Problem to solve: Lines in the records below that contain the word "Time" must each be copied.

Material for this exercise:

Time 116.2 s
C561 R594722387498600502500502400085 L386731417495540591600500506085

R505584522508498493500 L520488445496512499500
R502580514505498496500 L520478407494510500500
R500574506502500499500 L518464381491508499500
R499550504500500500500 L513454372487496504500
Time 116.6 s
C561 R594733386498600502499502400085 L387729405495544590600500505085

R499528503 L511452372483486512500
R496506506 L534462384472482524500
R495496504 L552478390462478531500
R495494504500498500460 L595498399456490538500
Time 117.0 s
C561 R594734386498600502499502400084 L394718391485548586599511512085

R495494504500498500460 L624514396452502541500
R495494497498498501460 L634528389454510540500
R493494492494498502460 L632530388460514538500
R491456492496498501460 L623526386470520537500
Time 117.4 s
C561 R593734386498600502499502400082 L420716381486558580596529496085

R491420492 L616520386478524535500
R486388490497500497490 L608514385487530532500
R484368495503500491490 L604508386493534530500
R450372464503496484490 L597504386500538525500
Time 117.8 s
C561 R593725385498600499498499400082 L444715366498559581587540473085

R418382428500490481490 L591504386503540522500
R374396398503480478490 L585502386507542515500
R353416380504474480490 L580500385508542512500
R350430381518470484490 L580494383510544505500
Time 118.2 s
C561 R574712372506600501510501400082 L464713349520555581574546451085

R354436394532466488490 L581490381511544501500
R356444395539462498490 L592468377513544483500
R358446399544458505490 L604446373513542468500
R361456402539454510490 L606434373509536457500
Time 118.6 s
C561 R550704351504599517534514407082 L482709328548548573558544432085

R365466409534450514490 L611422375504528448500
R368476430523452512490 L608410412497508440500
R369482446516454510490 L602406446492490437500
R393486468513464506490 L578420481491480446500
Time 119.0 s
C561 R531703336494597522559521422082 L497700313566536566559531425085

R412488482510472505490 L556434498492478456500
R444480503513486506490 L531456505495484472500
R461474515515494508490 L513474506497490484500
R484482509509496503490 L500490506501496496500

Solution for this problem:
Time 116.2 s
Time 116.6 s
Time 117.0 s
Time 117.4 s
Time 117.8 s
Time 118.2 s
Time 118.6 s
Time 119.0 s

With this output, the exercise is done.